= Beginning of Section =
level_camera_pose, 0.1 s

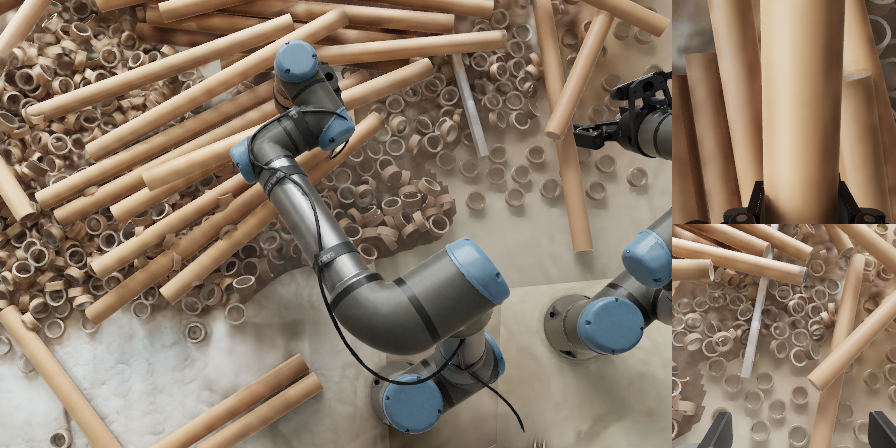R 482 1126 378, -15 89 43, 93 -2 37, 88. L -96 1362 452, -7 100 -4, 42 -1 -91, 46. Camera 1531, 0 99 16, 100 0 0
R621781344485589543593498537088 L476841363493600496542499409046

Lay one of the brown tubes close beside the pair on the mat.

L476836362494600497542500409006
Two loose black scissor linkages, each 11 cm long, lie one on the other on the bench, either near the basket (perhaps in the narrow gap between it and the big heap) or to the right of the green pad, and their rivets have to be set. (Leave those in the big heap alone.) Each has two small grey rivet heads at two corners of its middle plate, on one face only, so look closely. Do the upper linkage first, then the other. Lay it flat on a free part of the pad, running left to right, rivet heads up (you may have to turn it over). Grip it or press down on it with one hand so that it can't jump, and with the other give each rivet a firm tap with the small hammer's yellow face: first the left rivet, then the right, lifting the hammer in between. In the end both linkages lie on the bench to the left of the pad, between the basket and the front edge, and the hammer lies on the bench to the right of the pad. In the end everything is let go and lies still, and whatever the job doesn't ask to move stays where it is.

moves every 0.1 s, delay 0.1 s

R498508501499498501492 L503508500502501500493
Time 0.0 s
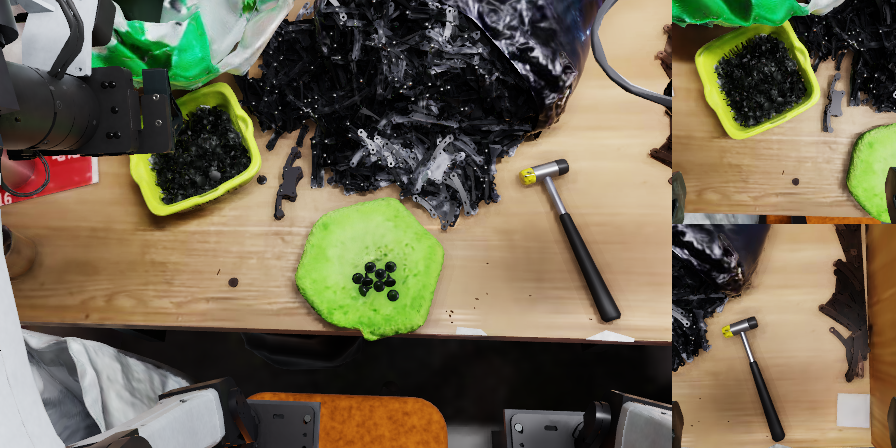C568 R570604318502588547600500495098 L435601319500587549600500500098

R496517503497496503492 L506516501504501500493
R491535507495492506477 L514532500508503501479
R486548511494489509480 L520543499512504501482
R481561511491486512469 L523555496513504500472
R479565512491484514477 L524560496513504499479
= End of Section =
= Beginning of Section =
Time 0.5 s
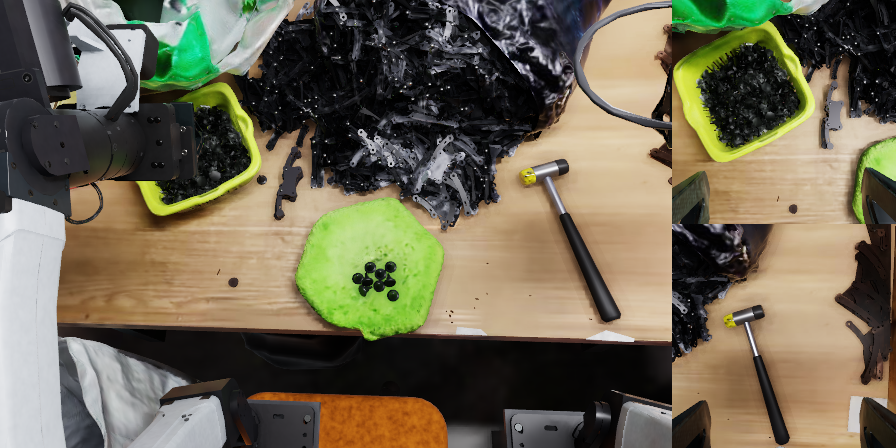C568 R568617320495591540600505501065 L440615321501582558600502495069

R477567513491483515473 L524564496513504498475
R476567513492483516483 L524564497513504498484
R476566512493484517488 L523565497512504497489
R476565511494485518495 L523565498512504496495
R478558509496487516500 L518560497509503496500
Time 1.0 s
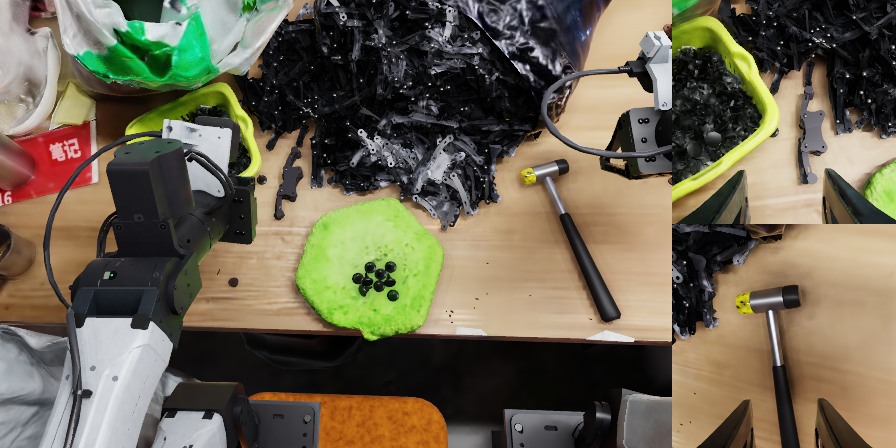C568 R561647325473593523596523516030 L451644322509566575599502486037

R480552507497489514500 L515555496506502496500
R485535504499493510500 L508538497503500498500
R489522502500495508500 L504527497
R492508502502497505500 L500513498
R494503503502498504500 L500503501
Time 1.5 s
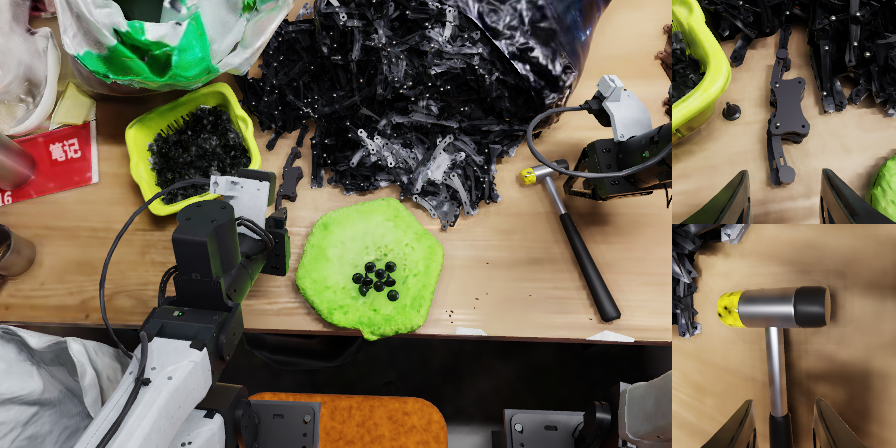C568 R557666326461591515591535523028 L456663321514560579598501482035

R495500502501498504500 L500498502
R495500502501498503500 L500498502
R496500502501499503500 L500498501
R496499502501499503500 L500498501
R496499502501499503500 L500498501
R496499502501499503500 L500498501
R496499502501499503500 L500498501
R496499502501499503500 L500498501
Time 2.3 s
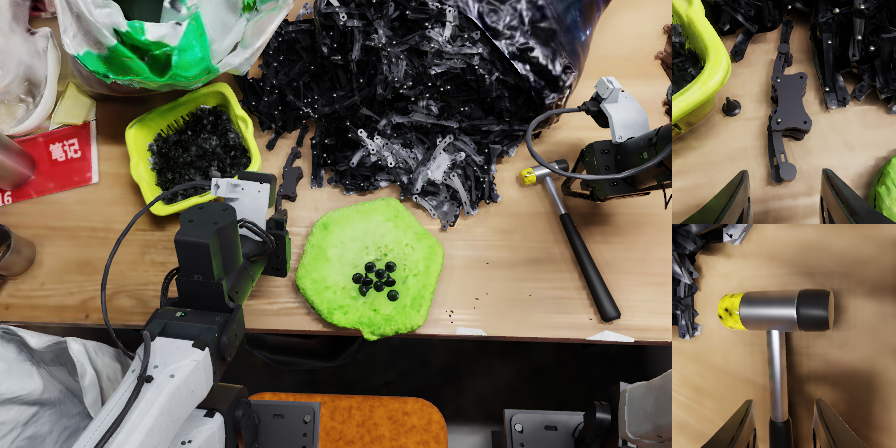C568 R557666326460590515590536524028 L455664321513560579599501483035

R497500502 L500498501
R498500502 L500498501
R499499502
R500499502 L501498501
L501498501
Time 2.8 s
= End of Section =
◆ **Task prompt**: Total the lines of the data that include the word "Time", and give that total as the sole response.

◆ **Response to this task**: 6